Member of the Utah House of Representatives from the 10th district
- In office January 1, 2019 – December 30, 2020
- Preceded by: Dixon Pitcher
- Succeeded by: Rosemary Lesser
- In office January 1, 1999 – January 1, 2009
- Preceded by: Patricia B. Larson
- Succeeded by: C. Brent Wallis

Personal details
- Born: LaWanna Miles June 13, 1935 Afton, Wyoming, U.S.
- Died: December 30, 2020 (aged 85) Ogden, Utah, U.S.
- Party: Democratic
- Spouse: Bob Shurtliff ​ ​(m. 1957; died 2018)​
- Children: 2
- Alma mater: Utah State University (BS)

= LaWanna Shurtliff =

American politician (1935–2020)

LaWanna Miles "Lou" Shurtliff (June 13, 1935 – December 30, 2020) was an American politician who served in the Utah House of Representatives from 1999 through 2008, and was elected again in 2018. She had just won her 2020 election before her unexpected death, and never took office for that term.
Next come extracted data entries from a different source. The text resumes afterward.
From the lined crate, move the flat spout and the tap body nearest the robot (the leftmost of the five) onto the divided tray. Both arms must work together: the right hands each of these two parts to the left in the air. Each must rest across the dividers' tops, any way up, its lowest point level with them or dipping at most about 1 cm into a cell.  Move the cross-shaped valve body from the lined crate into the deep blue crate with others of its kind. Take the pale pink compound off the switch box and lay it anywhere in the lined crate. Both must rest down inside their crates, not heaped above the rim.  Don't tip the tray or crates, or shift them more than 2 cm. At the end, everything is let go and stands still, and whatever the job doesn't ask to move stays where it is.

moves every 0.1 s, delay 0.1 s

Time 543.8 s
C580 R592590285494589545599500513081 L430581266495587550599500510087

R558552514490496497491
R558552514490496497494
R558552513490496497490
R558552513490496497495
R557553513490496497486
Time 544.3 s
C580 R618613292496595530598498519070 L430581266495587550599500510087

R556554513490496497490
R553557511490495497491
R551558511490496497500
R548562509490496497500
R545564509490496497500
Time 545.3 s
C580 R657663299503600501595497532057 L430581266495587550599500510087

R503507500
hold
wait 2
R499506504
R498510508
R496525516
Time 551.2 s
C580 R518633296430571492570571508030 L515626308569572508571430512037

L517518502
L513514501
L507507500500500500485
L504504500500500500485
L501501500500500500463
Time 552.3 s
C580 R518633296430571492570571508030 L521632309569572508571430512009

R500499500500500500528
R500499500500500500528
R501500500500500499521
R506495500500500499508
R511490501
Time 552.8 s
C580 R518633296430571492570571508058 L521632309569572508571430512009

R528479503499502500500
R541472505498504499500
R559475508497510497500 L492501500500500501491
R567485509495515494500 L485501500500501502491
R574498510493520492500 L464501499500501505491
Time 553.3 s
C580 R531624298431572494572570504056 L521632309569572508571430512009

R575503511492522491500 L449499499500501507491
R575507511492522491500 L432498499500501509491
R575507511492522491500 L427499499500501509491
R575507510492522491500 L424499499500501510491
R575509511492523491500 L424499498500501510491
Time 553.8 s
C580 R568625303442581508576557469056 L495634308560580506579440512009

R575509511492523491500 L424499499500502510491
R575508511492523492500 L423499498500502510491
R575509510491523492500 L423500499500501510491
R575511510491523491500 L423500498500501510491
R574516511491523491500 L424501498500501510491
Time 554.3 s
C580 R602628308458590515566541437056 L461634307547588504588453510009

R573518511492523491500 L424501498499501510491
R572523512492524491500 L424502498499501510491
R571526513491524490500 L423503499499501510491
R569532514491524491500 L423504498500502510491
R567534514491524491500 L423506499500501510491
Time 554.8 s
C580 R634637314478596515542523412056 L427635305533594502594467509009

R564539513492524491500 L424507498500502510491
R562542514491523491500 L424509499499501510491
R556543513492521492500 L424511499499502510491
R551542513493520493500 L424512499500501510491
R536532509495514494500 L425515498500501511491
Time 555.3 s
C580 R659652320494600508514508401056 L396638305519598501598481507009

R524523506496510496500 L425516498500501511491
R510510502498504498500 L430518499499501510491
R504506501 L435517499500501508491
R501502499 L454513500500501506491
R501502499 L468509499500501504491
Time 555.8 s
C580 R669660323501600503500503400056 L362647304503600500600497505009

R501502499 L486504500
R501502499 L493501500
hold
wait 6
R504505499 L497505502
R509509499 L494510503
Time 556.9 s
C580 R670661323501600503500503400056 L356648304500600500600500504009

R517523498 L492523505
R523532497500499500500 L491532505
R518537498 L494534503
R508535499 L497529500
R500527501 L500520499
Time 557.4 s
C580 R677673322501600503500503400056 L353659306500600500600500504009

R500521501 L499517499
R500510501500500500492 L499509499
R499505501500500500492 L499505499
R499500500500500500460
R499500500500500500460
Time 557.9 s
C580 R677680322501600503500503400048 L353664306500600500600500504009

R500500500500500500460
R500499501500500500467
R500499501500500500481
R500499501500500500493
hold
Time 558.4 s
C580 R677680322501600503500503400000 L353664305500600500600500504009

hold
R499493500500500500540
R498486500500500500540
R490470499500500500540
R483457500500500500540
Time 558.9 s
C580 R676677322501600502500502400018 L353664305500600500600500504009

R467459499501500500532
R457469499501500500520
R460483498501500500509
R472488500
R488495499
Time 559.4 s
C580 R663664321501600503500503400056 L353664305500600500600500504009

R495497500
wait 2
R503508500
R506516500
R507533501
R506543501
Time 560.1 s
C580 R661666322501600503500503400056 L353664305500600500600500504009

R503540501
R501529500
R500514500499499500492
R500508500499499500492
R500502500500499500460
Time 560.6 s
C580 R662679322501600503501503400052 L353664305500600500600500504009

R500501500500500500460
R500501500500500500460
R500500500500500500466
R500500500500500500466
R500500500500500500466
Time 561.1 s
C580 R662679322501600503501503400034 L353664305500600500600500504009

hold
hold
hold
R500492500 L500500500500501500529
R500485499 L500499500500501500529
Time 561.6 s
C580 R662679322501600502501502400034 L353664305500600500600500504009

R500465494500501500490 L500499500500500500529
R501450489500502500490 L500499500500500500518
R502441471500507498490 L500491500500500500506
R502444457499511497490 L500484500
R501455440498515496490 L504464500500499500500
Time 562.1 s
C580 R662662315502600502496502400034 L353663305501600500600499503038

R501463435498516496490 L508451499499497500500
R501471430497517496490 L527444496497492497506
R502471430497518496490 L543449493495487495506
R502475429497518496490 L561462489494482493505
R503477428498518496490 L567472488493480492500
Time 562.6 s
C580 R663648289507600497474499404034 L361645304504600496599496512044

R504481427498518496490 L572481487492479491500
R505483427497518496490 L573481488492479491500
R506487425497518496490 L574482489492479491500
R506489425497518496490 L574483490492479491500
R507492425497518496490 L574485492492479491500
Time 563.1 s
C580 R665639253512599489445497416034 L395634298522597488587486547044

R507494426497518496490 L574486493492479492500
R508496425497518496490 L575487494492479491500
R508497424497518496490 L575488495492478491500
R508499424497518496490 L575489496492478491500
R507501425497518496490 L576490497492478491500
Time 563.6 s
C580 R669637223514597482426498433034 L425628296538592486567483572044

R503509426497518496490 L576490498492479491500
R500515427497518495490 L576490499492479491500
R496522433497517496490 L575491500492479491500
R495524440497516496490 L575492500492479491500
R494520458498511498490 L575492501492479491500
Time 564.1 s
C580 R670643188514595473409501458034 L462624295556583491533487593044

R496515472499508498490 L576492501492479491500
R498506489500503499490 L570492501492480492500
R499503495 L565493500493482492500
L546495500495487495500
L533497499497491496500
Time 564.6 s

==Early life and education==
Born LaWanna Miles in Afton, Wyoming, Shurtliff graduated from Star Valley High School in 1953. Shurtliff earned a BS in business and English education from Utah State University in 1957.

==Career==
Shurtliff was an English teacher at Roy Junior High School from 1957 to 1959 and a business and accounting teacher at Ogden High School from 1966 to 1994. Shurtliff became a teachers' union leader, first as president of the Ogden Education Association then director of the Utah Education Association.

Shurtliff was asked last minute by the Weber County Democratic Party to run for the Utah State Senate. Shurtliff lost by under 200 votes and garnered 49.92%.

In 1998 Pat Larsen was retiring from her seat in the Utah House of Representatives in District 10. Shurtliff ran to succeed her friend Pat and won against Republican Bill Turner. Shurtliff had held the District 10 seat, from 1999 through 2008, and was last elected in 2006 to the seat, which covers southern Ogden and South Ogden. She did not seek reelection after that last term. During her time in the legislature from 1999 to 2008 Shurtliff passed legislation related to assisting victims of domestic violence, establishing some of the first stalking injunctions in the country and increasing funding for Utah schools and teachers.

Three days before the 2018 filing ended Shurtliff was approached by two Weber State University students who asked her to run for her old seat in House District 10, offering to manage her campaign. She filed the next day and was the only Democrat to file for that race. In the 2018 general election, she defeated Republican candidate Lorraine Brown, with 53.89% of the vote.
Shurtliff is the first Democrat to win a Utah House race in Weber County since Neil Hansen won the District 9 race in 2008. During the 2019 session Shurtliff sponsored multiple pieces of legislation that addressed substance abuse and justice reform. Lou Shurtliff also voted against SB 96 that altered the medicaid expansion initiative that passed in 2018. She credited her vote against altering the initiative due to her district voting over 60% in favor of it and "respecting the will of the people". Shurtliff had just won a narrow race in 2020 against Republican Travis Campbell (51%) before her unexpected death.

Shurtliff was also a founding executive committee member to the group Weber County Forward.

== Personal life ==
LaWanna Shurtliff married Bob Shurtliff in 1957; Bob died in 2018. They had two children, Scot and Stacy, and raised them in Roy, Utah. LaWanna died on December 30, 2020, at the age of 85, in Ogden, Utah, after suffering from pneumonia.